Ambulances were put on alert when Los Angeles hospitals were flooded by COVID-19 patients

LOS ANGELES, Jan 5 (Reuters) – Los Angeles health officials have told first aiders to stop taking adult patients who cannot be resuscitated to hospitals for treatment, citing a lack of beds and medical staff as they ‘latest wave of COVID-19 threatened to overflow the city’s health systems.

The orders, issued Monday afternoon and effective immediately, led to a further escalation of measures taken across the country by state and local officials due to alarming increases in COVID-19 infections, hospitalizations and deaths.
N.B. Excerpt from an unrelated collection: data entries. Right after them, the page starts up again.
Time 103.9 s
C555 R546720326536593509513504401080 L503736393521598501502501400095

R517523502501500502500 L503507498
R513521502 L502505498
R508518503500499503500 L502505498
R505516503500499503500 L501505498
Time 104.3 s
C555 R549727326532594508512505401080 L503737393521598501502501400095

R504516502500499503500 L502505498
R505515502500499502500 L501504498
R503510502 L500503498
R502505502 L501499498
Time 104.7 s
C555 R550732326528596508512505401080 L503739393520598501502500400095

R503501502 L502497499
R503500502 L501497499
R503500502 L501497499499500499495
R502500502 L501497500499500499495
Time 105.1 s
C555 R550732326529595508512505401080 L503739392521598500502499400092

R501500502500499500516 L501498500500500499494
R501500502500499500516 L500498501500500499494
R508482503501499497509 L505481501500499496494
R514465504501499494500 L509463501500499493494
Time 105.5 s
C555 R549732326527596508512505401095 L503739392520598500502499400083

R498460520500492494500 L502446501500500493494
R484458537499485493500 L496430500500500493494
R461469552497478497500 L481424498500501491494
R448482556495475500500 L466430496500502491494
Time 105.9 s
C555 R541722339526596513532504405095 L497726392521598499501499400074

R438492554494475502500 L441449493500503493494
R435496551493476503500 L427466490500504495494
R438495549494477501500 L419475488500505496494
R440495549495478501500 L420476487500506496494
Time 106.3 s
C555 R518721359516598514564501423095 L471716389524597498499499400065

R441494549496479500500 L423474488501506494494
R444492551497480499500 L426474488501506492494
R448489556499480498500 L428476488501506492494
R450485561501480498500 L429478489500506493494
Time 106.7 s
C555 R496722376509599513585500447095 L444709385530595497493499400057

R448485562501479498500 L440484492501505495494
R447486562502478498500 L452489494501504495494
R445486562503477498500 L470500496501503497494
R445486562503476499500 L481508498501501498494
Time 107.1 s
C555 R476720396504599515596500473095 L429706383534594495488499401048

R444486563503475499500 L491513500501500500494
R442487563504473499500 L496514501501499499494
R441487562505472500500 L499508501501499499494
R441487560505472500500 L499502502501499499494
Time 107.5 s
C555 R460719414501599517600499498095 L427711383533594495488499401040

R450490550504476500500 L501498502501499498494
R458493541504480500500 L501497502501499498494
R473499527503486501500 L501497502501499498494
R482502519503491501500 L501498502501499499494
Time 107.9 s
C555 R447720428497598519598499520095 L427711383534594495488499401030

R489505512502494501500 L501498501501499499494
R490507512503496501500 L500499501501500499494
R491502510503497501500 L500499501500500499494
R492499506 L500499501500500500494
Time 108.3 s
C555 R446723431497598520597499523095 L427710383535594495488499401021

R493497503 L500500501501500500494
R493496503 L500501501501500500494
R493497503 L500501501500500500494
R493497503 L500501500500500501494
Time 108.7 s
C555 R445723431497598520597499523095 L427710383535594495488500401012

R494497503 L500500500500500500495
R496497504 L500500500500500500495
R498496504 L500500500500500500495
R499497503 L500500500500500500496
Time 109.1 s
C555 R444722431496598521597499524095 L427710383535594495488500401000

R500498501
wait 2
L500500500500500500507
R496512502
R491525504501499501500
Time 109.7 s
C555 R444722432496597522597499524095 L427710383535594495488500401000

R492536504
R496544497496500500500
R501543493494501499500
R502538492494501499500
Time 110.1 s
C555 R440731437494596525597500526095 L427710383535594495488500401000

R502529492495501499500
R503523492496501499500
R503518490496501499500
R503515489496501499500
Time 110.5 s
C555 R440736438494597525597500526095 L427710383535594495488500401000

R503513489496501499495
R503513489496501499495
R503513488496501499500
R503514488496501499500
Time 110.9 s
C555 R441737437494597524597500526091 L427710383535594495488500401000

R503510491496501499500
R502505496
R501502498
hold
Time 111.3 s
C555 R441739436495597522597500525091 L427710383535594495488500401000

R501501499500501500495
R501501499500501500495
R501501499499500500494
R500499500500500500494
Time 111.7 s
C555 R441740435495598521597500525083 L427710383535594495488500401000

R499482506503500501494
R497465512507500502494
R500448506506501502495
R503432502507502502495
“Patients in total and traumatic arrest who meet the current criteria of Ref 814 to determine death will not be resuscitated and will be determined dead at the scene and will not be transported,” said Marianne Gausche-Hill, medical director of the Los Angeles County Emergency Medical Services Agency. to the directive.

Reference 814 refers to the county’s policy for determining and pronouncing death on a patient who has not been transported to a hospital.

California, the most populous U.S. state, has been particularly hard hit by the latest wave of coronavirus that some public health officials attribute to Thanksgiving holiday meetings in November. Los Angeles is one of two counties reporting a shortage of intensive care beds.

The state of about 40 million residents reported 72,911 cases of COVID-19 on Monday, a one-day record since the pandemic began.

Los Angeles County SME director Cathy Chidester has described the situation as a “hidden disaster,” which is not clearly visible to the public in a county where COVID-19 patients die last week at a rate of ten. minutes.

At times, ambulances have been forced to wait several hours to unload patients, causing delays throughout the county’s emergency response system.

The United States has reported a total of 20.8 million cases and 355.00 deaths from COVID-19. A record 129,000 COVID-19 patients were in hospitals as of Tuesday.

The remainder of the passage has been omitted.